On his way to a recent conference, David Lichtman, PA, stopped to talk with medical residents at a nearby medical center about their experiences performing bedside procedures. “How many times have you guys done something that you knew you weren’t fully trained for but you didn’t want to say anything?” asked Lichtman, a hospitalist and director of the Johns Hopkins Central Procedure Service in Baltimore, Md. “At least once?”
Everyone raised a hand.
When Lichtman asked how many of the residents had ever spoken up and admitted being uncomfortable about doing a procedure, however, only about 20% raised their hands.
It’s one thing to struggle with a procedure like drawing blood. But a less-than-confident or unskilled provider who attempts more invasive procedures, such as a central line insertion or thoracentesis, can do major harm. And observers say confidence and competence levels, particularly among internal medicine residents, are heading in the wrong direction.
Two years ago, in fact, three hospitalists penned an article in The Hospitalist lamenting the “sharp decline” of HM proficiency in bedside procedures.1 Co-author Joshua Lenchus, DO, RPh, FACP, SFHM, associate director of the University of Miami-Jackson Memorial Hospital Center for Patient Safety and medical director of the hospital’s Procedure Service, says the trend is continuing for several reasons.
“One is internal medicine’s willingness to surrender these bedside procedures to others,” Dr. Lenchus says, perhaps due to time constraints, a lack of confidence, or a perception that it’s not cost effective for HM providers to take on the role. Several medical organizations have loosened their competency standards, and the default in many cases has been for interventional radiologists to perform the procedures instead.
Another reason may be more practical: Perhaps there just isn’t a need for all hospitalists to perform them. Many new hospitalist positions advertised through employment agencies, Dr. Lenchus says, do not require competency in bedside procedures.
“The question is, did that happen first and then we reacted to it as hospitalists, or did we stop doing them and employment agencies then modified their process to reflect that?” he says.
For hospitalists, perhaps the bigger question is this: Is there a need to address the decline?
For Lichtman, Dr. Lenchus, and many other leaders, the answer is an emphatic yes—an opportunity to carve out a niche of skilled and patient-focused bedside care and to demonstrate real value to hospitals.

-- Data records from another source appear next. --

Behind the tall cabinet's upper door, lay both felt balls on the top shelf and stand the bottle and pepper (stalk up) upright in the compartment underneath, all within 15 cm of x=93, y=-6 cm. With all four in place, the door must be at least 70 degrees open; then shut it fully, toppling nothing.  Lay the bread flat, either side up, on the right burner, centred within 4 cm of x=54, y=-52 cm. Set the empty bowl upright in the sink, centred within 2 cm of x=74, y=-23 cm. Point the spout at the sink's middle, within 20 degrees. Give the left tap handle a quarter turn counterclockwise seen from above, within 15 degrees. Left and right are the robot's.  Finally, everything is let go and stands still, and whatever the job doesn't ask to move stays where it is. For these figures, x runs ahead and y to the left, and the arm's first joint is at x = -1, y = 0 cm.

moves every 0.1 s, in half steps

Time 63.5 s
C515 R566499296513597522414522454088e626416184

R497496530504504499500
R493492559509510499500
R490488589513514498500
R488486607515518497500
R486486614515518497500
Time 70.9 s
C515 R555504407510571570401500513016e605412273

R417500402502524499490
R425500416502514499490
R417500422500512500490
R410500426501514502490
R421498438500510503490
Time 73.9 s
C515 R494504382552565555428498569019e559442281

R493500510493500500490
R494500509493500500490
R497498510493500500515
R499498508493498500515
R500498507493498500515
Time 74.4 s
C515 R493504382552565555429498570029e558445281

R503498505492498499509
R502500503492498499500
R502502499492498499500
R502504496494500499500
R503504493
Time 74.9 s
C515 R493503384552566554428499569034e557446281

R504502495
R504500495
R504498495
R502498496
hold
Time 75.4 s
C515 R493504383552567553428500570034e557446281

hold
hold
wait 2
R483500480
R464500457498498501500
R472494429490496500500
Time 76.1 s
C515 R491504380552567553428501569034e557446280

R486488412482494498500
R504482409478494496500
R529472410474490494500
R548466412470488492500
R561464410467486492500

“I think it makes perfect sense from a financial and throughput and healthcare system perspective,” he says. The talent, knowledge, and experience of interventional radiologists, Dr. Lenchus says, is far better spent on procedures that cannot be conducted at a patient’s bedside.
It’s also a matter of professional pride for hospitalists like Michelle Mourad, MD, associate professor of clinical medicine and director of quality improvement and patient safety for the division of hospital medicine at the University of California San Francisco.
“I derive a tremendous amount of enjoyment from working with my hands, from being able to provide my patients this service, from often giving them relief from excessive fluid buildup, and from being able to do these procedures at the bedside,” she says.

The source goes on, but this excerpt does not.